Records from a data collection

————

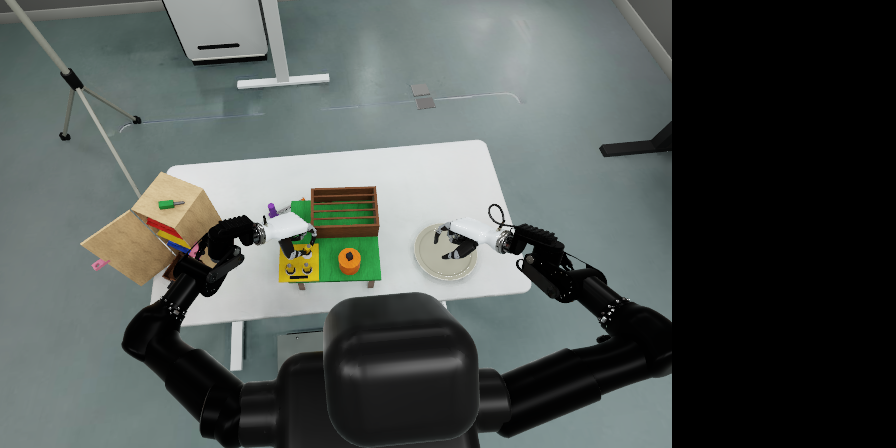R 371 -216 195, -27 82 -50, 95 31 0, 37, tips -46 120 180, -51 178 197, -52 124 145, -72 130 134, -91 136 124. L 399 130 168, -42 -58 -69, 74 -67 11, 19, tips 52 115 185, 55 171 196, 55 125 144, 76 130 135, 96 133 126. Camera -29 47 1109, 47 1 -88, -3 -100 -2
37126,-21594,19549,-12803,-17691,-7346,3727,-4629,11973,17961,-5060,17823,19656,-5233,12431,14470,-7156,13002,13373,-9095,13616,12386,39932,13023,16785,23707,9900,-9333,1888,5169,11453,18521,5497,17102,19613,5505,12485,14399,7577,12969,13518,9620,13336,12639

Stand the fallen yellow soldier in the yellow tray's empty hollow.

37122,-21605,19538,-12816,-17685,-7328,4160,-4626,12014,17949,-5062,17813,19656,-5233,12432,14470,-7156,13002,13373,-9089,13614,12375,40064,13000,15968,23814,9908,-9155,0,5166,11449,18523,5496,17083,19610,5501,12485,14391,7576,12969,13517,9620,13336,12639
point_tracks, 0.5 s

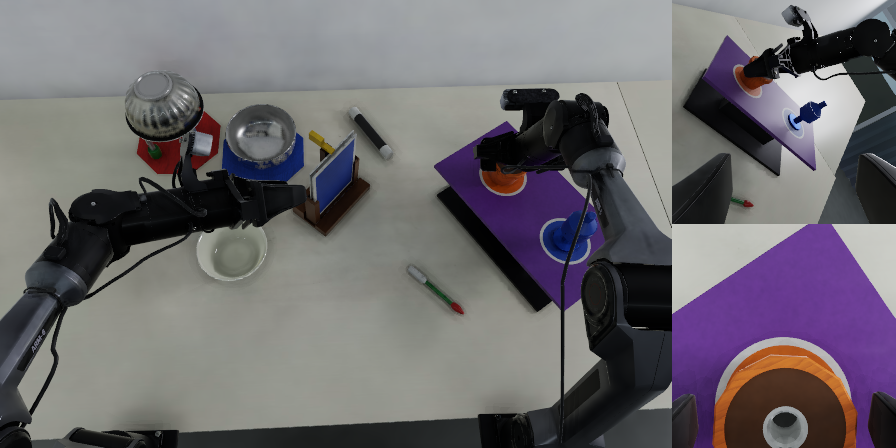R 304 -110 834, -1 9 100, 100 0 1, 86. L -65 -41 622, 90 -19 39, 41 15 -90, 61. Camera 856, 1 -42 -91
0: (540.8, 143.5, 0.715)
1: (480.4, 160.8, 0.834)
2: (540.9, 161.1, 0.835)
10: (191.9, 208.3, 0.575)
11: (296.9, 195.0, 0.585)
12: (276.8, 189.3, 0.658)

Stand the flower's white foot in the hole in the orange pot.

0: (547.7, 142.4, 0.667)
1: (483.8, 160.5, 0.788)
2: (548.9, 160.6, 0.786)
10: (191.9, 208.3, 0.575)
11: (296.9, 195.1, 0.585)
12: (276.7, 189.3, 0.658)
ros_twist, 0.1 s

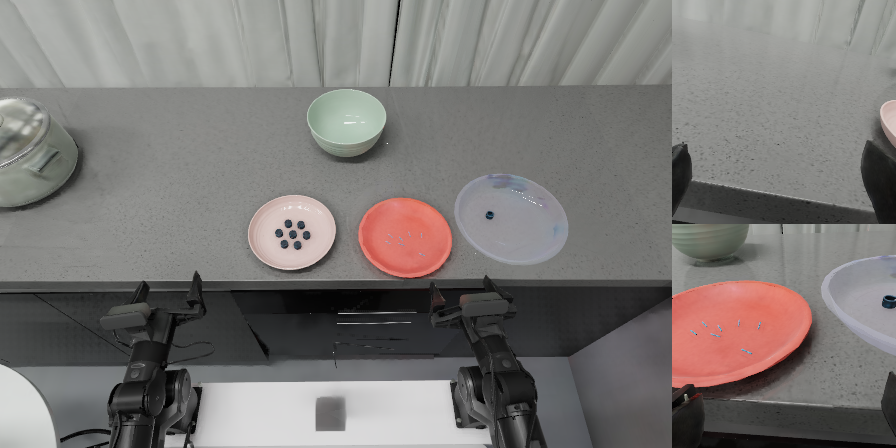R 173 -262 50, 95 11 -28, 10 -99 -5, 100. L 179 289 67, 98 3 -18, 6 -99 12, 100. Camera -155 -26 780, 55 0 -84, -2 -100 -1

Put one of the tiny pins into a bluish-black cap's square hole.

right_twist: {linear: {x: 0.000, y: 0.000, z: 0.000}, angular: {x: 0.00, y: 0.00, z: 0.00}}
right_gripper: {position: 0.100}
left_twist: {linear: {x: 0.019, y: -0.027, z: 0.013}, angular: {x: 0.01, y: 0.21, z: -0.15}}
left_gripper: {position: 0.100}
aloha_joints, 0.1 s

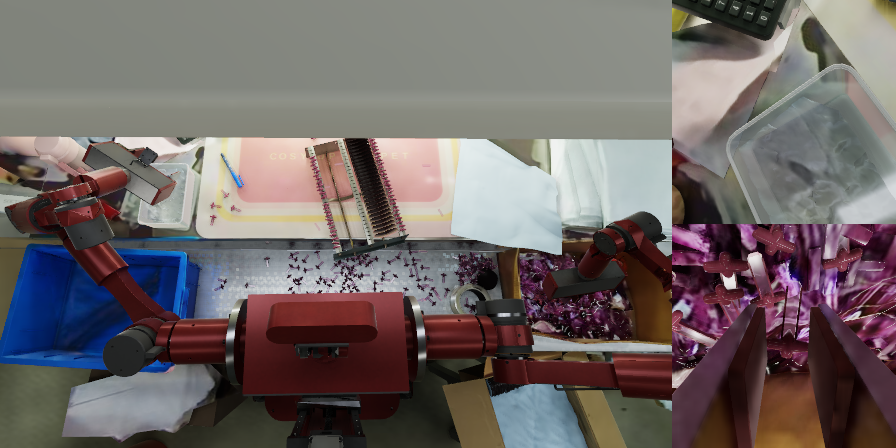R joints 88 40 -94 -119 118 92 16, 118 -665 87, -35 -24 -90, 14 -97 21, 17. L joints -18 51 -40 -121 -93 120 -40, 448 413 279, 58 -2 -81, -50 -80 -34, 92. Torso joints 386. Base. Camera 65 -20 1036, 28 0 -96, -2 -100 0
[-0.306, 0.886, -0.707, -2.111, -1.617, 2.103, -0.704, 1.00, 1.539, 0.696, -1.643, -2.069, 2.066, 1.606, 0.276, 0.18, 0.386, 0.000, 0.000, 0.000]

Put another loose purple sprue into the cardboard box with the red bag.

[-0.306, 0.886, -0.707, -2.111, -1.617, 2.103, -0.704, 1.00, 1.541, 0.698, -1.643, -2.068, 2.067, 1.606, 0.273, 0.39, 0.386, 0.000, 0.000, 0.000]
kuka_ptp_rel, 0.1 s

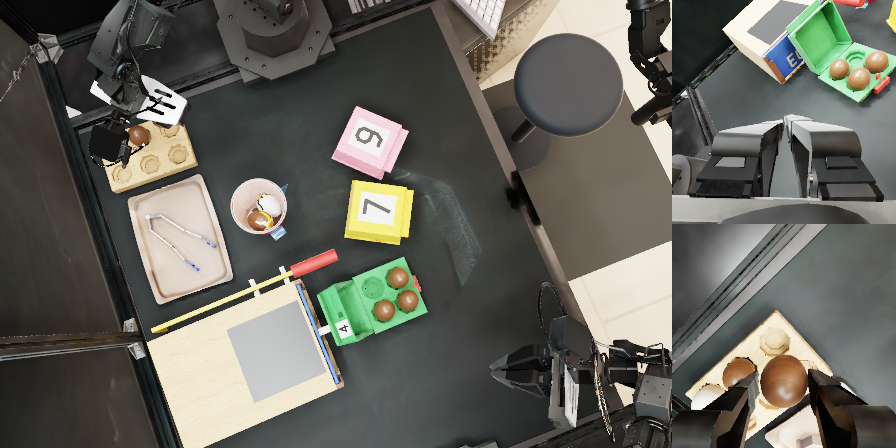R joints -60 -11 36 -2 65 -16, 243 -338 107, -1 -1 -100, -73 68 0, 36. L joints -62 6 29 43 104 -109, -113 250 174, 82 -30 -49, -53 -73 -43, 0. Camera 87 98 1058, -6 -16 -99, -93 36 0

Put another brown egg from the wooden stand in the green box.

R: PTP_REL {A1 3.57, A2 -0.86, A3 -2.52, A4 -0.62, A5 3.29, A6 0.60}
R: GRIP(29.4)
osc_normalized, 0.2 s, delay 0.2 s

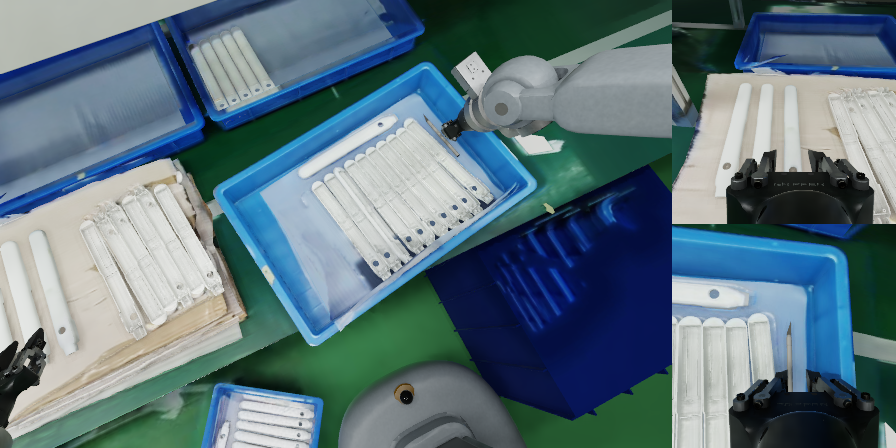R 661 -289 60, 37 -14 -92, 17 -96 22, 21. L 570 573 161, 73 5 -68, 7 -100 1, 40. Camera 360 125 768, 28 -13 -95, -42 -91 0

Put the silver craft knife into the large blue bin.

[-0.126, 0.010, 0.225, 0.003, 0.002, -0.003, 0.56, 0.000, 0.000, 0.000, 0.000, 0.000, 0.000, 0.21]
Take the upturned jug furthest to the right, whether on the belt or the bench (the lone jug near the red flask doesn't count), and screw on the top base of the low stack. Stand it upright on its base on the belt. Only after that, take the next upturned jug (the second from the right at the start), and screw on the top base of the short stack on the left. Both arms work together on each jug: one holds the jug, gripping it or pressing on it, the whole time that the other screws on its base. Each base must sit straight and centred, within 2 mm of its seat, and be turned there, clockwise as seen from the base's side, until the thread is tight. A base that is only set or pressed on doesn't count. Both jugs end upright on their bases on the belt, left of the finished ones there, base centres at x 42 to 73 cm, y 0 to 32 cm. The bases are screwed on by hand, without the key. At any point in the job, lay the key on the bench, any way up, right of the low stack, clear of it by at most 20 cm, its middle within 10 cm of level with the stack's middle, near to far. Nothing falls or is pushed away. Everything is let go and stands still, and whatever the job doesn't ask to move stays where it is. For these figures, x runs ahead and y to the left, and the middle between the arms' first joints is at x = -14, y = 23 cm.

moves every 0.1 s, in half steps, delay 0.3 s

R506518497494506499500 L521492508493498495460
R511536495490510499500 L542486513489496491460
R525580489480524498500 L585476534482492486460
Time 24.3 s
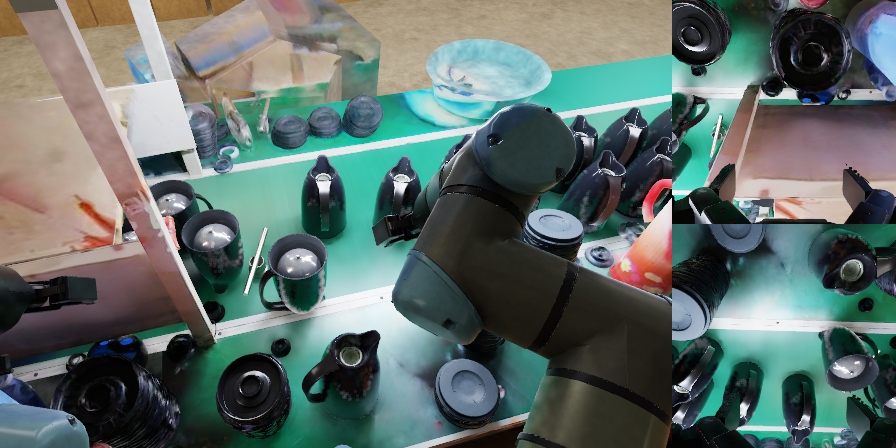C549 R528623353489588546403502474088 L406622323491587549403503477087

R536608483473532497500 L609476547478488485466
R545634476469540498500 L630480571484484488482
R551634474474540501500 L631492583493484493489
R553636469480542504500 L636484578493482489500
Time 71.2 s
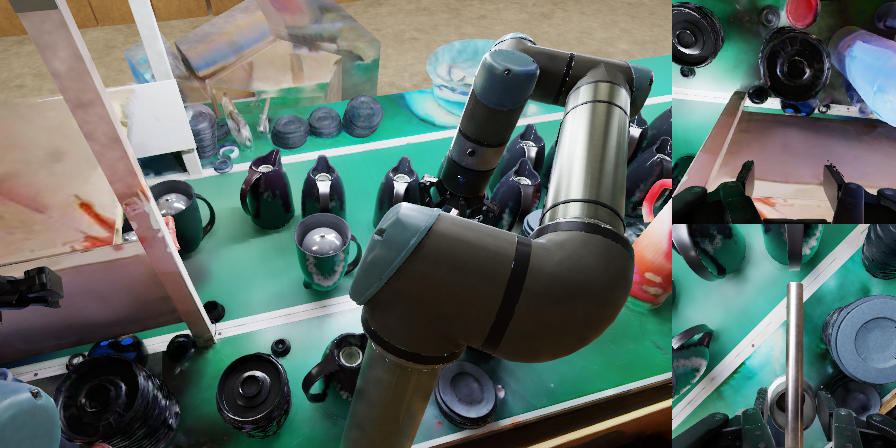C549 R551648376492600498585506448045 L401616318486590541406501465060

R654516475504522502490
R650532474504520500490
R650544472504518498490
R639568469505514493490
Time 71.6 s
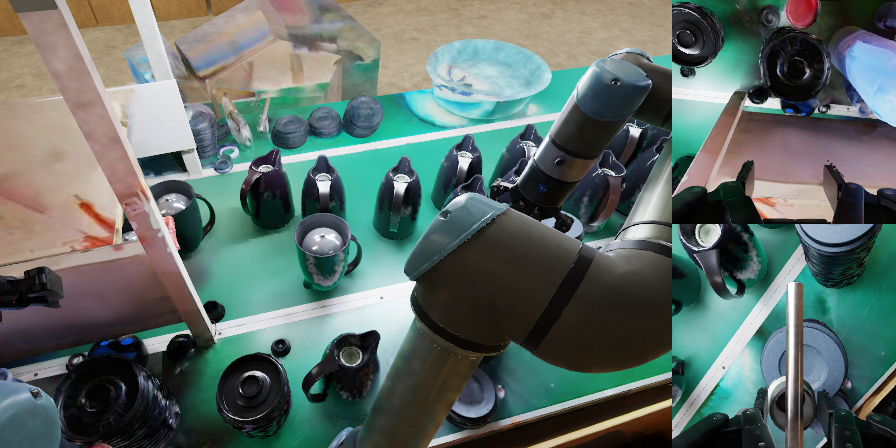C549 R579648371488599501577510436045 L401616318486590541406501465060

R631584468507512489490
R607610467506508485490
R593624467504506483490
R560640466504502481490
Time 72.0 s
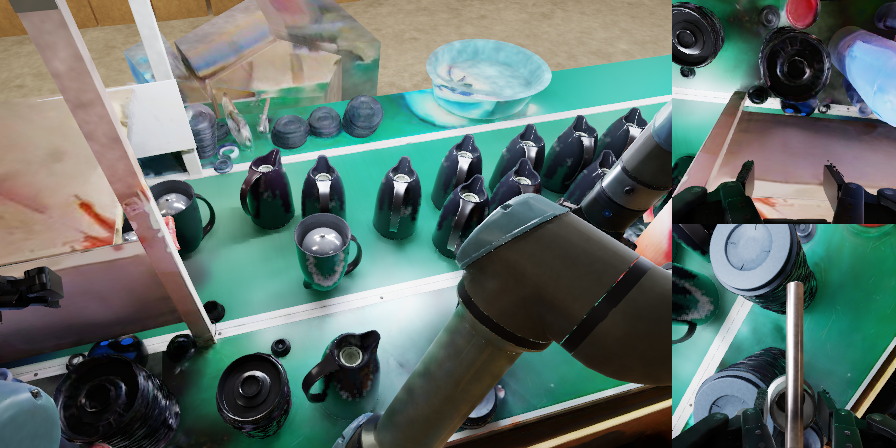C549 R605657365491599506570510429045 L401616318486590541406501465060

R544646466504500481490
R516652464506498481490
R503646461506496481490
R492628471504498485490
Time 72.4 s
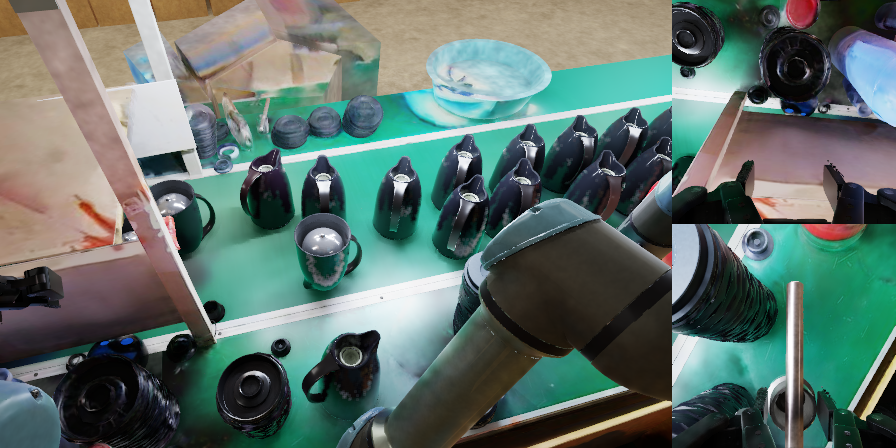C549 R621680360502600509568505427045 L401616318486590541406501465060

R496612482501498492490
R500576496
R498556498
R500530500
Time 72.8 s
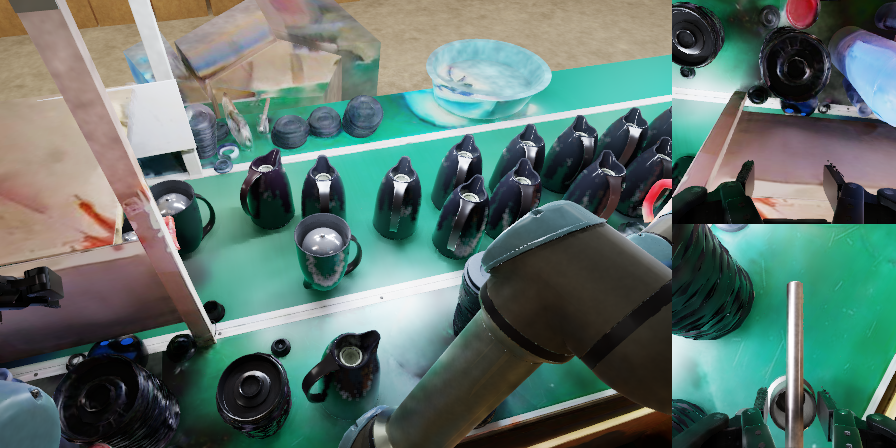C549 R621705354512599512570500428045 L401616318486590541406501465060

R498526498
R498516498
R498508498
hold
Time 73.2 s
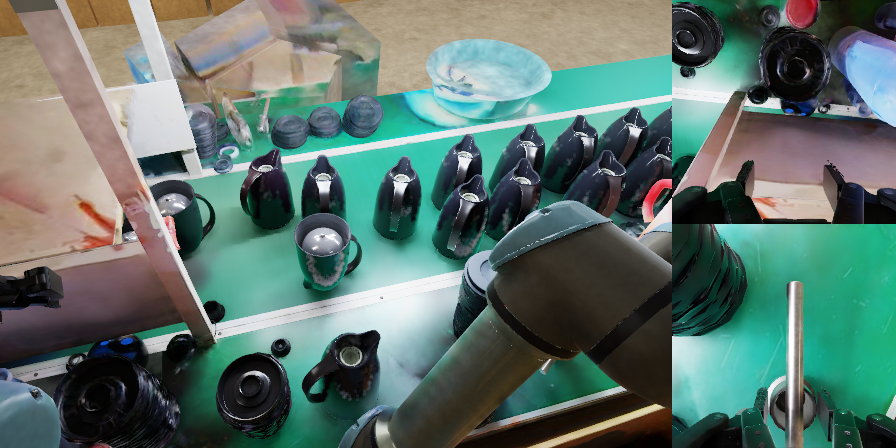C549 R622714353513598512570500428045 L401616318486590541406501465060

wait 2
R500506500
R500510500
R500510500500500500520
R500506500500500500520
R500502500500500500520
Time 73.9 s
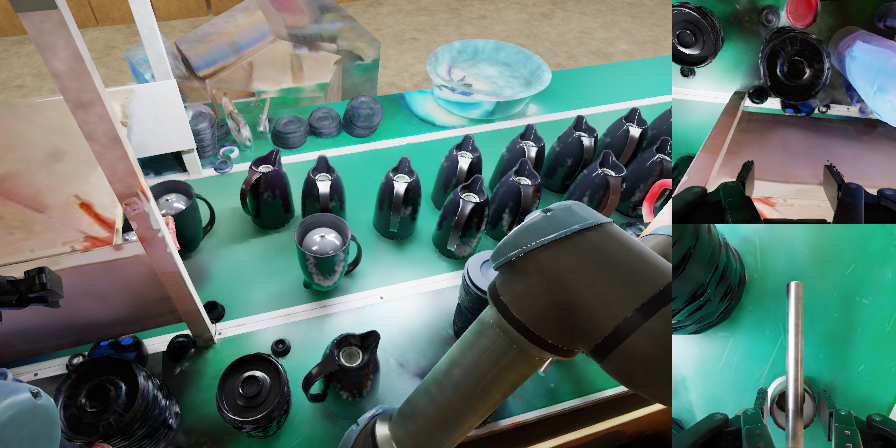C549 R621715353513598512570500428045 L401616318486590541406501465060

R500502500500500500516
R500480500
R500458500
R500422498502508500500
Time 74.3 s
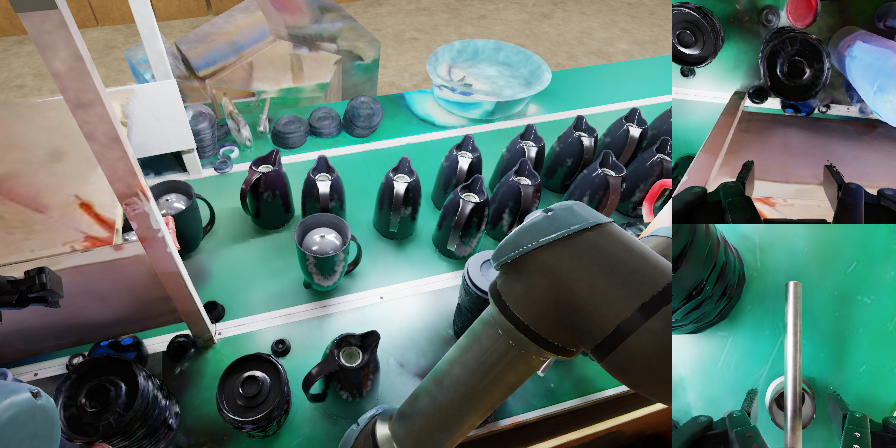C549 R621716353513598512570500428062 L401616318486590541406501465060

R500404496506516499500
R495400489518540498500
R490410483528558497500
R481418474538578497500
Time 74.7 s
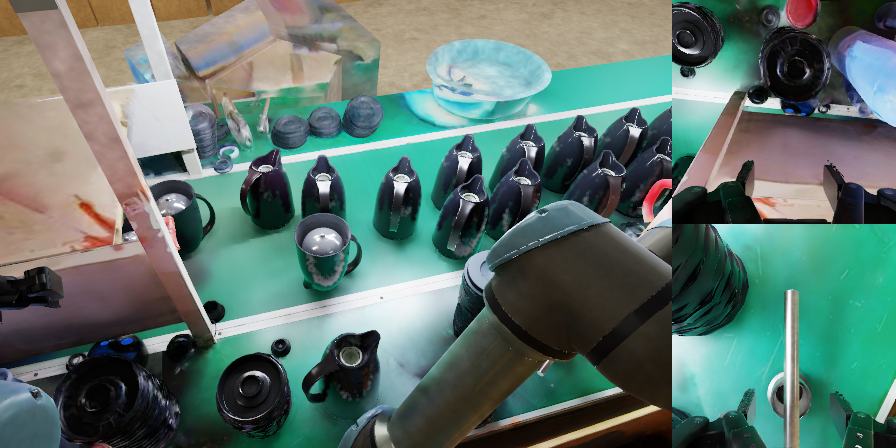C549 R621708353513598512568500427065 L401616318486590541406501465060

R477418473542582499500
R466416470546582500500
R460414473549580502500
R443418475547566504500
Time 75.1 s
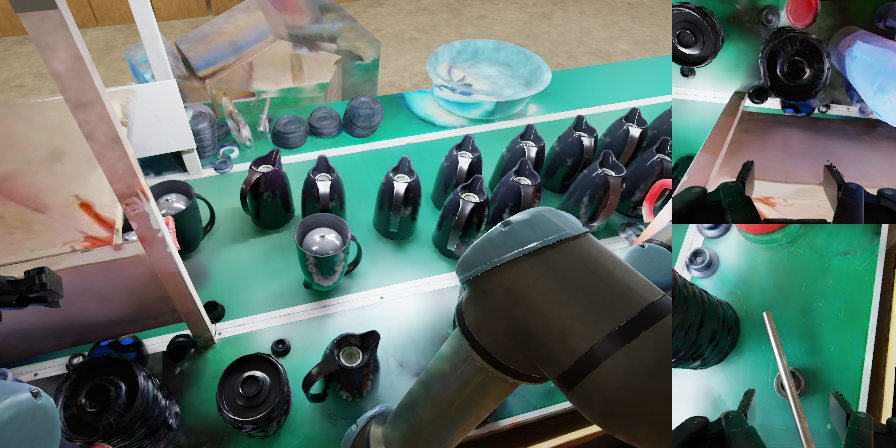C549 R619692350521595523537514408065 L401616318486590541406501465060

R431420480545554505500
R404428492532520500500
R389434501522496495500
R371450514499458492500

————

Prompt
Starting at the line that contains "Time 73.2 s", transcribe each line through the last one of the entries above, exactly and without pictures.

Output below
Time 73.2 s
C549 R622714353513598512570500428045 L401616318486590541406501465060

wait 2
R500506500
R500510500
R500510500500500500520
R500506500500500500520
R500502500500500500520
Time 73.9 s
C549 R621715353513598512570500428045 L401616318486590541406501465060

R500502500500500500516
R500480500
R500458500
R500422498502508500500
Time 74.3 s
C549 R621716353513598512570500428062 L401616318486590541406501465060

R500404496506516499500
R495400489518540498500
R490410483528558497500
R481418474538578497500
Time 74.7 s
C549 R621708353513598512568500427065 L401616318486590541406501465060

R477418473542582499500
R466416470546582500500
R460414473549580502500
R443418475547566504500
Time 75.1 s
C549 R619692350521595523537514408065 L401616318486590541406501465060

R431420480545554505500
R404428492532520500500
R389434501522496495500
R371450514499458492500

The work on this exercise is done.